Dow Jones dan S&P 500 Tertekan, Nasdaq Melonjak

Oleh Arthur Gideon pada 14 Apr 2020, 06:30 WIB
Diperbarui 14 Apr 2020, 06:56 WIB
Wall Street Anjlok Setelah Virus Corona Jadi Pandemi

Liputan6.com, Jakarta - Wall Street bergerak di dua arah pada penutupan perdagangan Senin (Selasa pagi waktu Jakarta). Dow Jones Industrial Average (DJIA) dan S&P 500 terjatuh. Namun Nasdaq mampu menghijau.

Investor terus menimbang dapak dari pandemi Corona ini terhadap kinerja emiten. Dalam waktu dekat beberapa perusahaan akan mengumumkan kinerjanya.

Mengutip CNBC, Selasa (14/4/2020), Dow Jones ditutup turun 328,60 poin atau 1,4 persen lebih rendah ke level 23.390,77. Sedangkan untuk S&P 500 turun 1 persen menjadi 2.761,63.

Caterpillar menjadi saham berkinerja terburuk di Dow jones dengan jatuh lebih dari 8 persen. Caterpillar jatuh didorong karena adanya penurunan peringkat dari analis Bank of America.

Sektor keuangan dan real estat memimpin kejatuhan S&P 500, dengan kedua sektor jatuh lebih dari 3,5 persen.
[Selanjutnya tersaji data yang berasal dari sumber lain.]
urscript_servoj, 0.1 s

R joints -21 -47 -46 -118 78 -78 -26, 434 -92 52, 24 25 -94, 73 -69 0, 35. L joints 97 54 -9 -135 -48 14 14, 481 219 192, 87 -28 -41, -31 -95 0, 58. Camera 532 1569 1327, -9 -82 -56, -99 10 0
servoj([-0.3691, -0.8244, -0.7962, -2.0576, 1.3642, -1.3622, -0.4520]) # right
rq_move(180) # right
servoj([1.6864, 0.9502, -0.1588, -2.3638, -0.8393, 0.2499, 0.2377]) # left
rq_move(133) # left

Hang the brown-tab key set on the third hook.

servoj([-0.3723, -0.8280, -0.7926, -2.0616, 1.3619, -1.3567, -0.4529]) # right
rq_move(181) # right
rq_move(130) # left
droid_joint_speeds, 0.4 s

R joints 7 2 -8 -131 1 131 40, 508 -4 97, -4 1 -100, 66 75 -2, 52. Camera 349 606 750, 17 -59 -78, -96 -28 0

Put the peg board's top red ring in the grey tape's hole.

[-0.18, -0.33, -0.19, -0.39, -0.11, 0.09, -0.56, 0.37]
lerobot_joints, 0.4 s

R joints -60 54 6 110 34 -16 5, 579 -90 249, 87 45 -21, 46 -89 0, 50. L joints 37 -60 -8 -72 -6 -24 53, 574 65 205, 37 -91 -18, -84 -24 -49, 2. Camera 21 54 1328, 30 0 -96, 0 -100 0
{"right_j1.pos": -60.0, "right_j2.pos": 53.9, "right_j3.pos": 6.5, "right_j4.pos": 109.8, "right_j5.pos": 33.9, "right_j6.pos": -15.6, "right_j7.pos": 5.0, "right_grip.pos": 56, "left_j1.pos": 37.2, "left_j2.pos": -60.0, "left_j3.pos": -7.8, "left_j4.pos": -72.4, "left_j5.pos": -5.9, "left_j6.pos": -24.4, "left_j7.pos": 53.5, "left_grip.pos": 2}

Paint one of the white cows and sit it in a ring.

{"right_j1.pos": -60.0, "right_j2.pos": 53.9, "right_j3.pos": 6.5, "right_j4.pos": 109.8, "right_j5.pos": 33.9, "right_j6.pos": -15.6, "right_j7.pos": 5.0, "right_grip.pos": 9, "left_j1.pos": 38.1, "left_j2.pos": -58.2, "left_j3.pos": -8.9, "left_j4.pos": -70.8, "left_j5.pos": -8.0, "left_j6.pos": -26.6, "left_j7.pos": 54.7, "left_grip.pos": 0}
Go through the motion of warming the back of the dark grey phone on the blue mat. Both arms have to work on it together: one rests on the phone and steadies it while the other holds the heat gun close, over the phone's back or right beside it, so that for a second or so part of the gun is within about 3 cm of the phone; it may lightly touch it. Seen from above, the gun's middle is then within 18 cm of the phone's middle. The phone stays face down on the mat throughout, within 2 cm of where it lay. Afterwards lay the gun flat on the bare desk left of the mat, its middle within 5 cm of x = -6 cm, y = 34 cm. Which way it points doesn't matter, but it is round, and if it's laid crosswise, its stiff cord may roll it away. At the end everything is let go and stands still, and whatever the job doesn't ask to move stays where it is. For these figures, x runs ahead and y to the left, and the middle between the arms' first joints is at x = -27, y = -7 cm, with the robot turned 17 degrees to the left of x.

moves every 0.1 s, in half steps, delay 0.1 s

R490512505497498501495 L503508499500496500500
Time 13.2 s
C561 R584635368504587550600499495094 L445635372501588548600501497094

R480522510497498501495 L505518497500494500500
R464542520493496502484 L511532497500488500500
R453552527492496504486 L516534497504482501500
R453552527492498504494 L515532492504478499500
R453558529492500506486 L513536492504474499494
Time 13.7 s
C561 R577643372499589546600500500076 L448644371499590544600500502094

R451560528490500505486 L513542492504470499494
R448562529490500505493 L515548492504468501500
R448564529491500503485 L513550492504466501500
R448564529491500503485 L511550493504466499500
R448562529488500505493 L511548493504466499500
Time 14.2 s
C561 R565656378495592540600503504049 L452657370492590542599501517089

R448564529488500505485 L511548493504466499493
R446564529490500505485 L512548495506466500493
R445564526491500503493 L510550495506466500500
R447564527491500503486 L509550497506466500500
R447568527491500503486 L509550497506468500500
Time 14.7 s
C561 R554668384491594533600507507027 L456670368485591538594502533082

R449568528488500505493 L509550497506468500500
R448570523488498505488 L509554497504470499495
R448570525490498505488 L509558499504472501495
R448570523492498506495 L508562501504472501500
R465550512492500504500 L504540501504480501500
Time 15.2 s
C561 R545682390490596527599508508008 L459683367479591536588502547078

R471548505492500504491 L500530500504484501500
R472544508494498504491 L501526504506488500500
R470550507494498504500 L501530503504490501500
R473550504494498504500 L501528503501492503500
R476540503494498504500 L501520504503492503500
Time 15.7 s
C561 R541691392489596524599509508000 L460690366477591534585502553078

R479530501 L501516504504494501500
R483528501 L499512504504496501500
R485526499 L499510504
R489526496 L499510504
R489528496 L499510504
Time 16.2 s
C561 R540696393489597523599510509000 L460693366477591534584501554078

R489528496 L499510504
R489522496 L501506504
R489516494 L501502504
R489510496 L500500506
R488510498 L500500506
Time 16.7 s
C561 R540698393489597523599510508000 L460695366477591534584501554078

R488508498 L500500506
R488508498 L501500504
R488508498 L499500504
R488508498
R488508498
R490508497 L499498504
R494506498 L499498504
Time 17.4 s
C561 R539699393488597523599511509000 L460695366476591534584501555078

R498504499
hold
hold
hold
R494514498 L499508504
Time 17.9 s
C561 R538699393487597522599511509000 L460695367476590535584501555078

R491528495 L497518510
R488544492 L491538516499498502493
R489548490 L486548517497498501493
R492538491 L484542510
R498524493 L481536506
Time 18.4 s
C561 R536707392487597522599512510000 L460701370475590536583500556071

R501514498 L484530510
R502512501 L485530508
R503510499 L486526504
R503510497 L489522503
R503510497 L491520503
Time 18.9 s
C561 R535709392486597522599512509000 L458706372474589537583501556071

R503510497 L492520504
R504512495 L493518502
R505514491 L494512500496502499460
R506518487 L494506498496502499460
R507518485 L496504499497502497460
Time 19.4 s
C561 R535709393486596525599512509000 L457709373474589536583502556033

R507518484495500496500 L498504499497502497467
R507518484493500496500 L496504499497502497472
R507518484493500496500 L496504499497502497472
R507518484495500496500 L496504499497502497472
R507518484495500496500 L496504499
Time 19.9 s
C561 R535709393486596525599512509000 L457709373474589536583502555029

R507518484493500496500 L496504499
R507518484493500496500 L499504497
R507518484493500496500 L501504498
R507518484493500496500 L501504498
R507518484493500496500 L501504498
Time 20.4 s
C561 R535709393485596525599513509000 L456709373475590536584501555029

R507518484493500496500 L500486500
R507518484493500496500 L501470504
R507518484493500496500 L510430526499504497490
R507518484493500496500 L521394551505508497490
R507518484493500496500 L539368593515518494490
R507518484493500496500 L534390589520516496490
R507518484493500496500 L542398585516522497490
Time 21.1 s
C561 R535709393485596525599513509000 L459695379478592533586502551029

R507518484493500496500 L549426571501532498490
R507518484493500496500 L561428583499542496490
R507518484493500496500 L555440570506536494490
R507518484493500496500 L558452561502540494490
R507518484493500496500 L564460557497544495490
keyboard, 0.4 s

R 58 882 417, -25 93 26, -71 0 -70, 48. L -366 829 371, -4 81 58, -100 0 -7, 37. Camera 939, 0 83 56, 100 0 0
Kebalikannya, indeks acuan Nasdaq Composite yang banyak terdapat saham-saham di sektor teknologi melawan tren negatif pasar dengan naik 0,5 persen menjadi 8.192,42.

Pendorong kenaikan indeks tersebut karena Netflix melonjak 7 persen ke level tertinggi dalam 52 minggu. Sementara Amazon naik 6,2 persen. Intel naik 2,7 persen dan Advanced Micro Devices naik lebih dari 5 persen.

Pergerakan Wall Street di Senin ini terjadi setelah sebelumnya membukukan kenaikan mingguan terbesarnya. Dow Jones membukukan kinerja mingguan ketujuh terbaiknya dengan reli 12,7 persen. S&P 500 mengalami kenaikan mingguan terbesar sejak 1974 dengan melonjak 12,1 persen.

CFRA Research Sam Stovall menjelaskan, pelaku pasar tengah menikmati keunggulan setelah mengalami tekanan selama berminggu-minggu.

"Beberapa orang mungkin mengatakan kita pada awal bulish, saya pikir kita harus mengambil sikap menunggu dan melihat," kata Stovall.

 

**Ayo berdonasi untuk perlengkapan medis tenaga kesehatan melawan Virus Corona COVID-19 dengan klik tautan ini.

2 dari 2 halaman

Penyebaran Corona

FOTO: Kuburan Massal Korban Corona COVID-19 di New York
Truk berisi jenazah menuju kuburan massal di Pulau Hart, Bronx, New York, Amerika Serikat, Kamis (9/4/2020). Banyaknya korban meninggal akibat virus corona COVID-19 di New York membuat pemerintah setempat langsung menggali kuburan massal. (AP Photo/John Minchillo)

Anthony Fauci, direktur Institut Nasional Alergi dan Penyakit Menular, mengatakan dengan santa optimistis bahwa wabah Corona melambat di AS. Dia juga mengatakan beberapa bagian negara di AS akan mulai dibuka kembali bulan depan.

Gubernur New York Andrew Cuomo mengatakan pada hari Senin bahwa yang terburuk mungkin berakhir “jika kita terus menjadi pintar.”

Namun, Fauci menambahkan ini tidak berarti seluruh negara akan membalik dan kembali normal.

Kasus yang dikonfirmasi di AS sekarang berjumlah lebih dari 560.000, lebih banyak dari negara mana pun di dunia, menurut Universitas Johns Hopkins.

Negara bagian New York menyumbang lebih dari 190.000 kasus. Hitungan kematian di AS dari virus lebih dari 22.000.

“Berbagai upaya mitigasi untuk menahan penyebaran COVID-19 tampaknya berhasil. Apa yang terjadi selanjutnya sangat mengemuka, ”kata Marc Chaikin, CEO Chaikin Analytics.